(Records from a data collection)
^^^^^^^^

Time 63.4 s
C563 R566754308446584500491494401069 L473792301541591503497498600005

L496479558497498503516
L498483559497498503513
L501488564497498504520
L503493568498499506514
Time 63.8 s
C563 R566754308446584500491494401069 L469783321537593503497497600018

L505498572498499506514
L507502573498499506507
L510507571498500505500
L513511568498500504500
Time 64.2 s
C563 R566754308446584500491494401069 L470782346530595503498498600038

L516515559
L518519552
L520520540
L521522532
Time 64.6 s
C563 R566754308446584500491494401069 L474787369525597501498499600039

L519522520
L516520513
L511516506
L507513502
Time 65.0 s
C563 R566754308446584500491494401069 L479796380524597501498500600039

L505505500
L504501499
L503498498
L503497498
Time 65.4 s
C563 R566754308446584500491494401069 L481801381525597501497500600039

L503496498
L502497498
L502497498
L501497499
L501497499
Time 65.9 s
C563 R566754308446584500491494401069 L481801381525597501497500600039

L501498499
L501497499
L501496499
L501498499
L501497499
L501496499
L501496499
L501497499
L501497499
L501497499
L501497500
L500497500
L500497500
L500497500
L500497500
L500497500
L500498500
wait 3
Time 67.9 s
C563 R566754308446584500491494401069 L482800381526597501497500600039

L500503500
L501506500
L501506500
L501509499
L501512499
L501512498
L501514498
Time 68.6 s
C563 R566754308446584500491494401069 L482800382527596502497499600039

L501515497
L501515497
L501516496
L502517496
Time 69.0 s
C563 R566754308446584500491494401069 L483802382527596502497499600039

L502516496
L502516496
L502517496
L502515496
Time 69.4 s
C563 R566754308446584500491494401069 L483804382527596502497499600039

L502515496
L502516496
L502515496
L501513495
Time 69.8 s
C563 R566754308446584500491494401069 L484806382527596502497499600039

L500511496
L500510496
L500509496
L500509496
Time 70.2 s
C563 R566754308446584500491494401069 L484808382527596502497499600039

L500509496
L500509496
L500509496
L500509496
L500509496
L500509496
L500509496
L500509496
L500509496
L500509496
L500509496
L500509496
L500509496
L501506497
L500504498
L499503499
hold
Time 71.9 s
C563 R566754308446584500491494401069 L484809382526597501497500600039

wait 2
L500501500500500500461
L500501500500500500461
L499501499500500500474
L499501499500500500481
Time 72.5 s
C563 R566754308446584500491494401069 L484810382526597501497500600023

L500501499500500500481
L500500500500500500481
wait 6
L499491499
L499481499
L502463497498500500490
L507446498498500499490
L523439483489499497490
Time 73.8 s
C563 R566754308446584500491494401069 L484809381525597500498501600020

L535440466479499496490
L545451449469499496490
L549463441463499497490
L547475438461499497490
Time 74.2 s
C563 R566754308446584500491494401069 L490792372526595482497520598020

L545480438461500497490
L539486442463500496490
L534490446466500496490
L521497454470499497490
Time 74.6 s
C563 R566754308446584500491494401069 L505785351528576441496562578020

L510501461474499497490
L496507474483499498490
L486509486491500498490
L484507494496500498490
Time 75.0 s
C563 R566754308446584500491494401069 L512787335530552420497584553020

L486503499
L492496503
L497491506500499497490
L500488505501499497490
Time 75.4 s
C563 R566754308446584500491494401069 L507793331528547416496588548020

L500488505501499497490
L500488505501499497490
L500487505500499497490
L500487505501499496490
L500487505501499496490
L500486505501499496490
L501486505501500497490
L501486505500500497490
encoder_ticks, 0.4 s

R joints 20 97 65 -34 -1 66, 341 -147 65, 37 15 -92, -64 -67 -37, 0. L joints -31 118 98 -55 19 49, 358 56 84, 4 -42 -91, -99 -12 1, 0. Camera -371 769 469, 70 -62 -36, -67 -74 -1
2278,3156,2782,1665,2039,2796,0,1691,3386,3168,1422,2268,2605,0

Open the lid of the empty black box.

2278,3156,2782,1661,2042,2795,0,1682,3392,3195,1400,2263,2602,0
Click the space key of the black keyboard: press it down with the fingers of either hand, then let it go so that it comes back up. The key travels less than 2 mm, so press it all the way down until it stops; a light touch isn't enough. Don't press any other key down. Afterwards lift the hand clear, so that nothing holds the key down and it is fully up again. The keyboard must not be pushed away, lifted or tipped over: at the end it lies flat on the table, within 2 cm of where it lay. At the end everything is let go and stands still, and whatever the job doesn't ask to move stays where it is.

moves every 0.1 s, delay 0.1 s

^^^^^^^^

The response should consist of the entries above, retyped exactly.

Time 63.4 s
C563 R566754308446584500491494401069 L473792301541591503497498600005

L496479558497498503516
L498483559497498503513
L501488564497498504520
L503493568498499506514
Time 63.8 s
C563 R566754308446584500491494401069 L469783321537593503497497600018

L505498572498499506514
L507502573498499506507
L510507571498500505500
L513511568498500504500
Time 64.2 s
C563 R566754308446584500491494401069 L470782346530595503498498600038

L516515559
L518519552
L520520540
L521522532
Time 64.6 s
C563 R566754308446584500491494401069 L474787369525597501498499600039

L519522520
L516520513
L511516506
L507513502
Time 65.0 s
C563 R566754308446584500491494401069 L479796380524597501498500600039

L505505500
L504501499
L503498498
L503497498
Time 65.4 s
C563 R566754308446584500491494401069 L481801381525597501497500600039

L503496498
L502497498
L502497498
L501497499
L501497499
Time 65.9 s
C563 R566754308446584500491494401069 L481801381525597501497500600039

L501498499
L501497499
L501496499
L501498499
L501497499
L501496499
L501496499
L501497499
L501497499
L501497499
L501497500
L500497500
L500497500
L500497500
L500497500
L500497500
L500498500
wait 3
Time 67.9 s
C563 R566754308446584500491494401069 L482800381526597501497500600039

L500503500
L501506500
L501506500
L501509499
L501512499
L501512498
L501514498
Time 68.6 s
C563 R566754308446584500491494401069 L482800382527596502497499600039

L501515497
L501515497
L501516496
L502517496
Time 69.0 s
C563 R566754308446584500491494401069 L483802382527596502497499600039

L502516496
L502516496
L502517496
L502515496
Time 69.4 s
C563 R566754308446584500491494401069 L483804382527596502497499600039

L502515496
L502516496
L502515496
L501513495
Time 69.8 s
C563 R566754308446584500491494401069 L484806382527596502497499600039

L500511496
L500510496
L500509496
L500509496
Time 70.2 s
C563 R566754308446584500491494401069 L484808382527596502497499600039

L500509496
L500509496
L500509496
L500509496
L500509496
L500509496
L500509496
L500509496
L500509496
L500509496
L500509496
L500509496
L500509496
L501506497
L500504498
L499503499
hold
Time 71.9 s
C563 R566754308446584500491494401069 L484809382526597501497500600039

wait 2
L500501500500500500461
L500501500500500500461
L499501499500500500474
L499501499500500500481
Time 72.5 s
C563 R566754308446584500491494401069 L484810382526597501497500600023

L500501499500500500481
L500500500500500500481
wait 6
L499491499
L499481499
L502463497498500500490
L507446498498500499490
L523439483489499497490
Time 73.8 s
C563 R566754308446584500491494401069 L484809381525597500498501600020

L535440466479499496490
L545451449469499496490
L549463441463499497490
L547475438461499497490
Time 74.2 s
C563 R566754308446584500491494401069 L490792372526595482497520598020

L545480438461500497490
L539486442463500496490
L534490446466500496490
L521497454470499497490
Time 74.6 s
C563 R566754308446584500491494401069 L505785351528576441496562578020

L510501461474499497490
L496507474483499498490
L486509486491500498490
L484507494496500498490
Time 75.0 s
C563 R566754308446584500491494401069 L512787335530552420497584553020

L486503499
L492496503
L497491506500499497490
L500488505501499497490
Time 75.4 s
C563 R566754308446584500491494401069 L507793331528547416496588548020

L500488505501499497490
L500488505501499497490
L500487505500499497490
L500487505501499496490
L500487505501499496490
L500486505501499496490
L501486505501500497490
L501486505500500497490
encoder_ticks, 0.4 s

R joints 20 97 65 -34 -1 66, 341 -147 65, 37 15 -92, -64 -67 -37, 0. L joints -31 118 98 -55 19 49, 358 56 84, 4 -42 -91, -99 -12 1, 0. Camera -371 769 469, 70 -62 -36, -67 -74 -1
2278,3156,2782,1665,2039,2796,0,1691,3386,3168,1422,2268,2605,0

Open the lid of the empty black box.

2278,3156,2782,1661,2042,2795,0,1682,3392,3195,1400,2263,2602,0
Click the space key of the black keyboard: press it down with the fingers of either hand, then let it go so that it comes back up. The key travels less than 2 mm, so press it all the way down until it stops; a light touch isn't enough. Don't press any other key down. Afterwards lift the hand clear, so that nothing holds the key down and it is fully up again. The keyboard must not be pushed away, lifted or tipped over: at the end it lies flat on the table, within 2 cm of where it lay. At the end everything is let go and stands still, and whatever the job doesn't ask to move stays where it is.

moves every 0.1 s, delay 0.1 s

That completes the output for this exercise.